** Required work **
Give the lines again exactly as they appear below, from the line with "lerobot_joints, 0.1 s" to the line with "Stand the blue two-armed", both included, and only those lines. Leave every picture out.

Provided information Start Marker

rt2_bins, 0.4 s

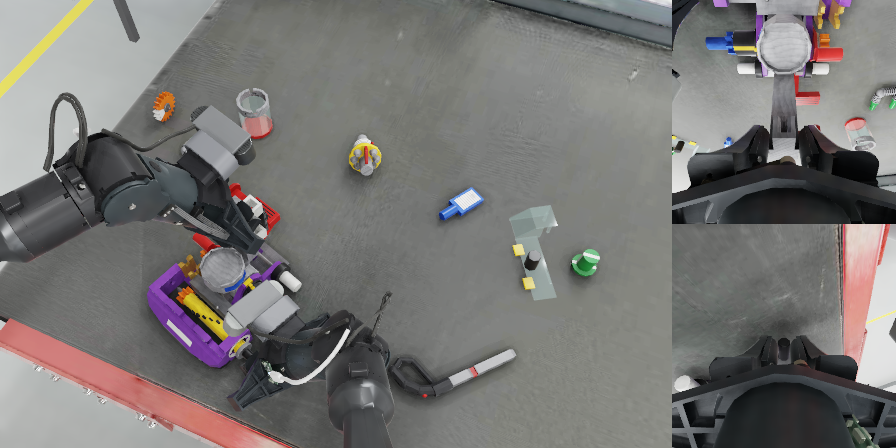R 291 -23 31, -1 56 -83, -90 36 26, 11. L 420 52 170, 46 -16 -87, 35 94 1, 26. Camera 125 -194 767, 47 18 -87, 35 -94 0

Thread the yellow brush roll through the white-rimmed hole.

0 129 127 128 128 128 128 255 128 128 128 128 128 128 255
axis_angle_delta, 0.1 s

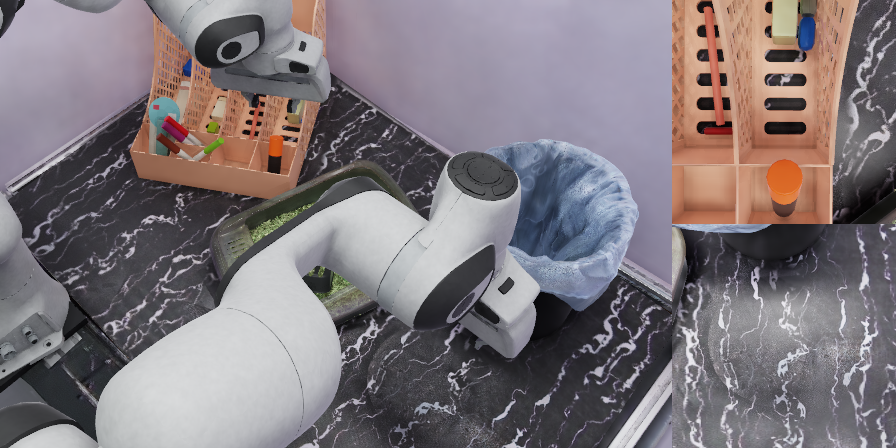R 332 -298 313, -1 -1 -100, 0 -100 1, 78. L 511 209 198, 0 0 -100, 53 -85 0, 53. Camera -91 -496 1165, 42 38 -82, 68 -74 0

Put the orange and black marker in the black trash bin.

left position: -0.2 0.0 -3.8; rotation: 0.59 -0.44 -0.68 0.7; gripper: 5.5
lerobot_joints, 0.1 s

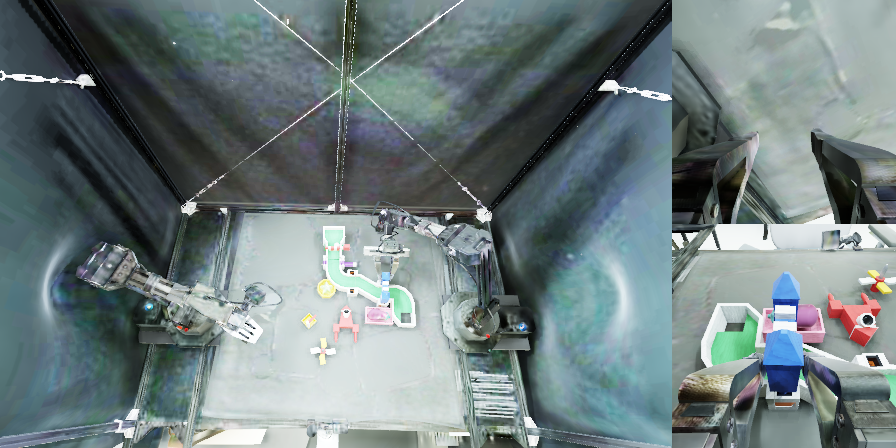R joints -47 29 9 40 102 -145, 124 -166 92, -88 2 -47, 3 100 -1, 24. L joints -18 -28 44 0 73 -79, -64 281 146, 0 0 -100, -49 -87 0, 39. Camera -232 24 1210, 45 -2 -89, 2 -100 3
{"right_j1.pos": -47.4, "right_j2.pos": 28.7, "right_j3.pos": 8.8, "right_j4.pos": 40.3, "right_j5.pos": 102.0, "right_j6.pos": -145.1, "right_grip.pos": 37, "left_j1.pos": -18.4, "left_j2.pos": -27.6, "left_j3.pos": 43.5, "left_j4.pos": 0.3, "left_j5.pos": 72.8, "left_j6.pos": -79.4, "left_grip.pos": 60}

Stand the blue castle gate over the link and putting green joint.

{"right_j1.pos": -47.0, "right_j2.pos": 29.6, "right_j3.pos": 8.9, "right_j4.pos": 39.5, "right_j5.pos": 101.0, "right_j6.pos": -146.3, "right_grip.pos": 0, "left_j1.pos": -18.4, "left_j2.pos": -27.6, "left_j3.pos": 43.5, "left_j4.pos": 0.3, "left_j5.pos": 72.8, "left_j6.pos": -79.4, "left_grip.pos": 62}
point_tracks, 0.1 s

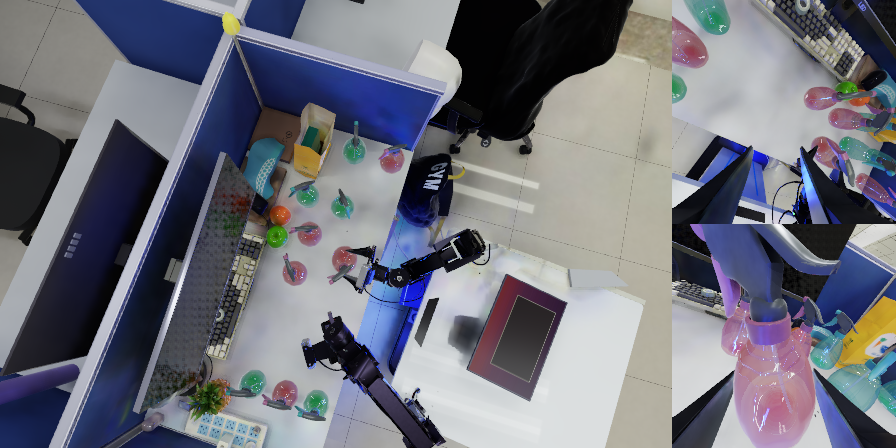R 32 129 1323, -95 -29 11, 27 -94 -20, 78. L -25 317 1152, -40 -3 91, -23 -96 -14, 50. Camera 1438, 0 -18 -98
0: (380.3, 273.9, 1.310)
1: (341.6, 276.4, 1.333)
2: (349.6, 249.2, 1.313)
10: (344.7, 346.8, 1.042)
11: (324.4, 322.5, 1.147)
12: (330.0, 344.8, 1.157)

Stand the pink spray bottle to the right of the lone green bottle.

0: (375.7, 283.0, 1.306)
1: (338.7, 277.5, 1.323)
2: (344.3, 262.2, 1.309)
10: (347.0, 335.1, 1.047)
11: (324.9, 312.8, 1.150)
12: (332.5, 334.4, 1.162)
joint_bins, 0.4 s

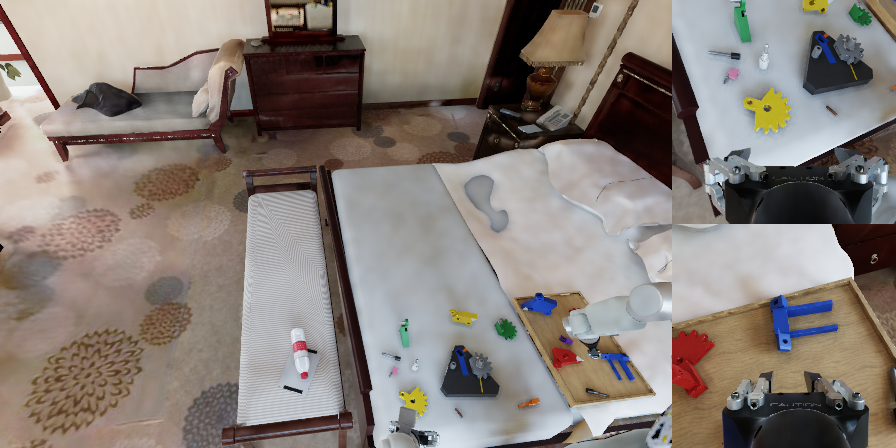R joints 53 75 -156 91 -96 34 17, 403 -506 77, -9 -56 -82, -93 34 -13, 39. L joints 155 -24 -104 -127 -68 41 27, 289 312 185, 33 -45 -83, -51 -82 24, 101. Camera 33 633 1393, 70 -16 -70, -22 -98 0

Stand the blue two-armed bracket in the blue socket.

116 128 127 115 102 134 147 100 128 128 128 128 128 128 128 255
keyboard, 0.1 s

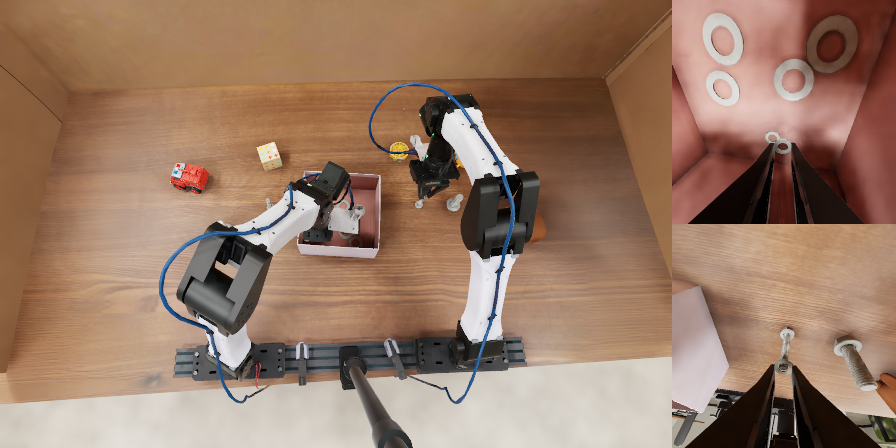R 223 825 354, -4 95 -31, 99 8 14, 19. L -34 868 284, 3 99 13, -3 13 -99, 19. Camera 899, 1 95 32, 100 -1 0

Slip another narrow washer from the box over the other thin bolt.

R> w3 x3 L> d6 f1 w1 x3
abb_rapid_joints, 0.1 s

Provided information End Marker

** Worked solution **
lerobot_joints, 0.1 s

R joints -47 29 9 40 102 -145, 124 -166 92, -88 2 -47, 3 100 -1, 24. L joints -18 -28 44 0 73 -79, -64 281 146, 0 0 -100, -49 -87 0, 39. Camera -232 24 1210, 45 -2 -89, 2 -100 3
{"right_j1.pos": -47.4, "right_j2.pos": 28.7, "right_j3.pos": 8.8, "right_j4.pos": 40.3, "right_j5.pos": 102.0, "right_j6.pos": -145.1, "right_grip.pos": 37, "left_j1.pos": -18.4, "left_j2.pos": -27.6, "left_j3.pos": 43.5, "left_j4.pos": 0.3, "left_j5.pos": 72.8, "left_j6.pos": -79.4, "left_grip.pos": 60}

Stand the blue castle gate over the link and putting green joint.

{"right_j1.pos": -47.0, "right_j2.pos": 29.6, "right_j3.pos": 8.9, "right_j4.pos": 39.5, "right_j5.pos": 101.0, "right_j6.pos": -146.3, "right_grip.pos": 0, "left_j1.pos": -18.4, "left_j2.pos": -27.6, "left_j3.pos": 43.5, "left_j4.pos": 0.3, "left_j5.pos": 72.8, "left_j6.pos": -79.4, "left_grip.pos": 62}
point_tracks, 0.1 s

R 32 129 1323, -95 -29 11, 27 -94 -20, 78. L -25 317 1152, -40 -3 91, -23 -96 -14, 50. Camera 1438, 0 -18 -98
0: (380.3, 273.9, 1.310)
1: (341.6, 276.4, 1.333)
2: (349.6, 249.2, 1.313)
10: (344.7, 346.8, 1.042)
11: (324.4, 322.5, 1.147)
12: (330.0, 344.8, 1.157)

Stand the pink spray bottle to the right of the lone green bottle.

0: (375.7, 283.0, 1.306)
1: (338.7, 277.5, 1.323)
2: (344.3, 262.2, 1.309)
10: (347.0, 335.1, 1.047)
11: (324.9, 312.8, 1.150)
12: (332.5, 334.4, 1.162)
joint_bins, 0.4 s

R joints 53 75 -156 91 -96 34 17, 403 -506 77, -9 -56 -82, -93 34 -13, 39. L joints 155 -24 -104 -127 -68 41 27, 289 312 185, 33 -45 -83, -51 -82 24, 101. Camera 33 633 1393, 70 -16 -70, -22 -98 0

Stand the blue two-armed bracket in the blue socket.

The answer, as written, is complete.